The police in post-apartheid South Africa have been accused of using
deadly strong-arm tactics to suppress unrest before, but the action on
Thursday surprised many South Africans and drew quick condemnation.
“Regardless of what police may argue about provocation, there is no
possible justification for shooting into a crowd with rifles and
handguns,” Frans Cronje of the South African Institute of Race Relations
said on Twitter. Helen Zille, leader of the opposition Democratic
Alliance, called the shootings a massacre.
President Zuma condemned the violence but refrained from criticizing the
police, saying in a statement that “there is enough space in our
democratic order for any dispute to be resolved through dialogue without
any breaches of the law or violence.” He said he had “instructed law
enforcement agencies to do everything possible to bring the situation
under control and to bring the perpetrators of violence to book.”
Frans Baleni, general secretary of the National Union of Mineworkers,
defended the police in an interview with Kaya FM, a radio station.
“The police were patient, but these people were extremely armed with
dangerous weapons,” he said.
The strike reflected a deep anger at the slow pace of South Africa’s
transformation. When Joyce Lebelo moved to the informal settlement near
a platinum mine in 1998, she built only a tiny shack, thinking the new
government would soon provide her with a proper house. She is still waiting.

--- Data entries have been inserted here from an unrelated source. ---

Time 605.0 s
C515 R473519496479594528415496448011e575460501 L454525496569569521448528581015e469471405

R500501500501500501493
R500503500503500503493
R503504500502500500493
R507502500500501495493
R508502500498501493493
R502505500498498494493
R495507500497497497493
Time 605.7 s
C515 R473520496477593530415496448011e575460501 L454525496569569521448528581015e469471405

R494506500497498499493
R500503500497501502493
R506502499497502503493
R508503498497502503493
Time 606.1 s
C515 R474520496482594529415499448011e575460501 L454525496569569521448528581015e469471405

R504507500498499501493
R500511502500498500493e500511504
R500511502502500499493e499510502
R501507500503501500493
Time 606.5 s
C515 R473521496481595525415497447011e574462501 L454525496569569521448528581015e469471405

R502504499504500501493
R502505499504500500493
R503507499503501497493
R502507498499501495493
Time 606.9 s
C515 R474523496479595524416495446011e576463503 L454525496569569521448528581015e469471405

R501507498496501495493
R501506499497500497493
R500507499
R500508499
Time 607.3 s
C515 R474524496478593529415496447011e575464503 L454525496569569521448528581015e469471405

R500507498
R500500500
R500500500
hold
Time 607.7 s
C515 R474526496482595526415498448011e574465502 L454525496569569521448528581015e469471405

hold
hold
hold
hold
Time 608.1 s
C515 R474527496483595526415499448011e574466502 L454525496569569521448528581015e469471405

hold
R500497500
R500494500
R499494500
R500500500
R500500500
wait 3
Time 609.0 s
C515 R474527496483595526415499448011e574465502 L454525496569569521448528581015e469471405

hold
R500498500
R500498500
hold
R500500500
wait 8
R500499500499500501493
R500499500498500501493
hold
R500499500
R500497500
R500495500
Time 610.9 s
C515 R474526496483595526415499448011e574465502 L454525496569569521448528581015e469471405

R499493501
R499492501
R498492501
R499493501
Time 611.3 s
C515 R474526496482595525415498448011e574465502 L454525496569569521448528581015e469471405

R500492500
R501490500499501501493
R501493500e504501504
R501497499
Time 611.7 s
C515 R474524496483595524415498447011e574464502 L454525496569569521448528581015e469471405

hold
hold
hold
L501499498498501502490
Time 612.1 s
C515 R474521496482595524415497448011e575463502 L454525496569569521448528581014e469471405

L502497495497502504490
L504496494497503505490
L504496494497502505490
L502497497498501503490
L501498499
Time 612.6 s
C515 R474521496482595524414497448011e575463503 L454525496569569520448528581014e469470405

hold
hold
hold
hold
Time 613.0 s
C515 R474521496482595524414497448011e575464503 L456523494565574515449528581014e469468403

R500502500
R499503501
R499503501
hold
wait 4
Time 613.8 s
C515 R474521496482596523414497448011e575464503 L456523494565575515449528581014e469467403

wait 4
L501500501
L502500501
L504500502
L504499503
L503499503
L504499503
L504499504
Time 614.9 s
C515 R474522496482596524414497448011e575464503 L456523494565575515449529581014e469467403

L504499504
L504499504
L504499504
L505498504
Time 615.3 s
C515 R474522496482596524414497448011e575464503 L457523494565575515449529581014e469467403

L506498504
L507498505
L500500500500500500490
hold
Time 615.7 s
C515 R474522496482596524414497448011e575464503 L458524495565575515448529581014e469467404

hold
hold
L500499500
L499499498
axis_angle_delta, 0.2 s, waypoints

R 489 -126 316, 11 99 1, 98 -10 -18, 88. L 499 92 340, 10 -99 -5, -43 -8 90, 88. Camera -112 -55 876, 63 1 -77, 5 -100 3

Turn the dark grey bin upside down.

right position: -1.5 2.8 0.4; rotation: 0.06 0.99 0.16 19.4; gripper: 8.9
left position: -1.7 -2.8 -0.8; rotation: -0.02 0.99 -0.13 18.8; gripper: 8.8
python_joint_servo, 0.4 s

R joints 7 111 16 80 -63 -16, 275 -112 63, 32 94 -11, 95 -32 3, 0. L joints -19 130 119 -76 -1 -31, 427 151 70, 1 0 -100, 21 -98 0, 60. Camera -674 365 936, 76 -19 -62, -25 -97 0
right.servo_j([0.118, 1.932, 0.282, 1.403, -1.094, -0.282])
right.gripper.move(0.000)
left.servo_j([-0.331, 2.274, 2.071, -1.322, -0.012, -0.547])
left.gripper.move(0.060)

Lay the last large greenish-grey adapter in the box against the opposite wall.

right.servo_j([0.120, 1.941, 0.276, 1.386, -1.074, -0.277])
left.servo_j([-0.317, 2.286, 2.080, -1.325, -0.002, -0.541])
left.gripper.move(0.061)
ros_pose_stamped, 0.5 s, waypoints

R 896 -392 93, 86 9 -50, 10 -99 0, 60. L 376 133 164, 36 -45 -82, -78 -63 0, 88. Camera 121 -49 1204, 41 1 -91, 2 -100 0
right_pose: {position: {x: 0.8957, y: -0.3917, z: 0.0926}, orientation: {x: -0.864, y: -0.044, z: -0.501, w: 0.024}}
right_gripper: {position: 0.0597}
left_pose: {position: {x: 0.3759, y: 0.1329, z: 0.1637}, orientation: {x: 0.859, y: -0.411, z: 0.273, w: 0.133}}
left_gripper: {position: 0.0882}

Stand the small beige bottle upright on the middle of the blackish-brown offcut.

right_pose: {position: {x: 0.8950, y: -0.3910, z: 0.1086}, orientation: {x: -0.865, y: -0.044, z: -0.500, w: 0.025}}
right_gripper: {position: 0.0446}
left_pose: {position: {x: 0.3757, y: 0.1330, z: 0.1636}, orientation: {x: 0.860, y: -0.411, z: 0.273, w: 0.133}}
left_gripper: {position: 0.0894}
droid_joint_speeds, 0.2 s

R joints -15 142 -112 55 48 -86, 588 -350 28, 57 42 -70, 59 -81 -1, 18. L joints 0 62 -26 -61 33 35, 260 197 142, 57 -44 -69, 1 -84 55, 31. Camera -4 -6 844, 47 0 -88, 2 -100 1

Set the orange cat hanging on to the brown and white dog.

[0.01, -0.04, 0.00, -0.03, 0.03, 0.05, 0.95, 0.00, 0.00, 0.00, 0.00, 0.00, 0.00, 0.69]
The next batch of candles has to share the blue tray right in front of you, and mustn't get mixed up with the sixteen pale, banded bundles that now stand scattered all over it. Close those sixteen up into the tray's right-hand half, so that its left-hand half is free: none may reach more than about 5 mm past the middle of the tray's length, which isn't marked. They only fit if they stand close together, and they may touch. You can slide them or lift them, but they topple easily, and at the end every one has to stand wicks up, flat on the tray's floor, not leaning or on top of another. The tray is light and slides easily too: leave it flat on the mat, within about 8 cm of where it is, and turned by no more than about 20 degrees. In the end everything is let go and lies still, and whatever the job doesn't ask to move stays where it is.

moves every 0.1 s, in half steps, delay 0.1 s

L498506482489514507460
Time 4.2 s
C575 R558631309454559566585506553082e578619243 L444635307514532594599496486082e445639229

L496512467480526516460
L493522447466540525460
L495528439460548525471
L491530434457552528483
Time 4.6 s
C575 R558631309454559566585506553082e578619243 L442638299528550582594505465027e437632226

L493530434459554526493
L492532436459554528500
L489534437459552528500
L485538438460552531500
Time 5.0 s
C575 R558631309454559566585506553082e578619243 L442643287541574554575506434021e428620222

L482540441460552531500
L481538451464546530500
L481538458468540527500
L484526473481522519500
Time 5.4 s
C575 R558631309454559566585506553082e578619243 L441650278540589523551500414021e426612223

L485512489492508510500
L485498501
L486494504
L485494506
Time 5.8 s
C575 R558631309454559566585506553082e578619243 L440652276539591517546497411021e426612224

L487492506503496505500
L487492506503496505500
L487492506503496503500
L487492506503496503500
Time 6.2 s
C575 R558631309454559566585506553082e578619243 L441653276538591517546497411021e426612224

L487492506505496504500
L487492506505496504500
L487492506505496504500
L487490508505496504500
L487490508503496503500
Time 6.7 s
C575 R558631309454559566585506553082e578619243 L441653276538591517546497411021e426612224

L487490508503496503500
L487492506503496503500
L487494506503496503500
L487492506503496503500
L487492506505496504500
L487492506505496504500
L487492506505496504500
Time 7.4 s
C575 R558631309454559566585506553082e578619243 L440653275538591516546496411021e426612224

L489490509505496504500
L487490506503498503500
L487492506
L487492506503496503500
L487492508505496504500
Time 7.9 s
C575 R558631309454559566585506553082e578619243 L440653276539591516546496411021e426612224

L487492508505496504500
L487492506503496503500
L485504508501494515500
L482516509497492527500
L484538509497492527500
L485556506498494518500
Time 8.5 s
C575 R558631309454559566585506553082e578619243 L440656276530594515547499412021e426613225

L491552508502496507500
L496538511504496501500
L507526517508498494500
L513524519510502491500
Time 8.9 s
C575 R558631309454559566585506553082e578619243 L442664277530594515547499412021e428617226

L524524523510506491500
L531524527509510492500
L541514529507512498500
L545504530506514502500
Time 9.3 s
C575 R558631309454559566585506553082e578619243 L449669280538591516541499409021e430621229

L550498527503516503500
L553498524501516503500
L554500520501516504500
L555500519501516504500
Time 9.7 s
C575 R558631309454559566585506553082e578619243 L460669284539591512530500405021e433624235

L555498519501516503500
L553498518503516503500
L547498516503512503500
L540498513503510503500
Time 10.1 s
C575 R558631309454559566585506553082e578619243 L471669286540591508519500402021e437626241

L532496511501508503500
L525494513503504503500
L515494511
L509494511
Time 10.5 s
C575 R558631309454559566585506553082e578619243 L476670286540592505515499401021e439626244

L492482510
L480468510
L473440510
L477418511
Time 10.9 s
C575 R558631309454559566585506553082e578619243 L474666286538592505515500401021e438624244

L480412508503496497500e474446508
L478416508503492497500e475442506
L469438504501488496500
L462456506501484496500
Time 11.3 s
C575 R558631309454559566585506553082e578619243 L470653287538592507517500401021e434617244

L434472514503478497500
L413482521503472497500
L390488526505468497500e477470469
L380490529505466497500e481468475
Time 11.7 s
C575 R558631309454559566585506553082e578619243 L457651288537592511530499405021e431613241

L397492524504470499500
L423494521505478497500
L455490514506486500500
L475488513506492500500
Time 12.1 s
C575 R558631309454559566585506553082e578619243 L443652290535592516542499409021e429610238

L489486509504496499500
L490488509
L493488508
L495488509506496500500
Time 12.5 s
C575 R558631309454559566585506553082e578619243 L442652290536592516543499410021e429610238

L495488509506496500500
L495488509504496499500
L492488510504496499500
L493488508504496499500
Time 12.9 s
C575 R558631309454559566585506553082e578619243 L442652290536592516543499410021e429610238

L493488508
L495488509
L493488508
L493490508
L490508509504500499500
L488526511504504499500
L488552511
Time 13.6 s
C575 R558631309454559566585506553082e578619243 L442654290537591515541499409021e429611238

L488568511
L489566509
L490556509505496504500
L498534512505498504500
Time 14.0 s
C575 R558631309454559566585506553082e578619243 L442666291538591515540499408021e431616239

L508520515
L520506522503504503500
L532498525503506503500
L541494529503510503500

“When we voted, we didn’t think we would spend 10 years living in a
shack,” she said, sitting beneath the tin roof of her tin-walled house,
which she has expanded over the years to include a kitchen, bedrooms, a
dining room and wall-to-wall carpeting. But bricks and mortar, not to
mention running water and electricity, are still a distant dream.
“The promises they made, they have not delivered,” Ms. Lebelo said. “The
people who got power are fat and rich. They have forgotten the people at
And Ms. Lebelo, who has a job cooking school lunches and whose husband
works as a driver at a platinum mine, is one of the lucky ones: at least
her family has two incomes.
Unemployment is a major problem in mining areas, said John Capel of the
Bench Marks Foundation, a research and advocacy organization that
studies mining communities.
“There is a kind of desperation, a lack of hope and a resentment for the
mining industry and the government,” Mr. Capel said. “We have been
warning for years of these potential uprisings. People are angry.”
A senior member of the rival union, A.M.C.U., says that workers are
angry and feel betrayed by the party that liberated South Africa.
“We made the A.N.C. what it is today, but they have no time for us,” the
union leader said, asking that his name be withheld because he feared
reprisals from the government. “Nothing has changed, only the people on
top, and they just keep getting more money.”